Пан Станислав содрогнулся, представив, как к нему прикасается грязный моэль с остро отточенными ножами, каждый из которых длиной был отсюда аж до Вильни; вскочил со стула и потряс костылем, как Моисей скрижалью, люто глядя на Гурария.

— Шутишь, пся крев, свиная колбаса? Ну что ж: я тоже шутить умею. Эй, вы все, молчать, когда закон говорит! Менахем, утихомирь свою кодлу! А ты, Хрисанф, тех, кто не замолкнет, — плетьми, батогами пори!

Он сорвал с головы полуразмотавшуюся чалму и, держа ее в левой руке, как прапор, а правой опираясь на саблю, то бишь на костыль, гордо вздернул голову и обрушил на ненавистную толпу громовую речь.

XI

— Ну, вот что, сучье вымя, пошутили, и хватит! Вы, может, думаете, что я сюда приехал краковяк с вами плясать? Нас с господином Кувшинниковым лично Александр Павлович и уездный городничий напутствовали на это дело, и я вам не спущу! Кто будет со мной в прятки играть, враз горячих выпишу! Для того мне и солдаты приданы!
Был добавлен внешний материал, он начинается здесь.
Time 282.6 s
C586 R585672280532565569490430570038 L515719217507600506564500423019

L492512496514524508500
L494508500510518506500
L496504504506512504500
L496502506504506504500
Напоминание о солдатах заставило всех обернуться на ражего Хрисанфа, вокруг которого мрачно теснились его голодные подначальные. Почувство­вав общее внимание, Хрисанф не подвел. Он затуманился одичалым ликом, всклокочил бороду и задумчиво уставился вдаль, яко Навуходоносор, мечтаю­щий разрушить збышовскую синагогу, а общину во главе с Менахем-Мендлом увести в кандалах по Владимирскому тракту подальше от обетованной принеманской земли.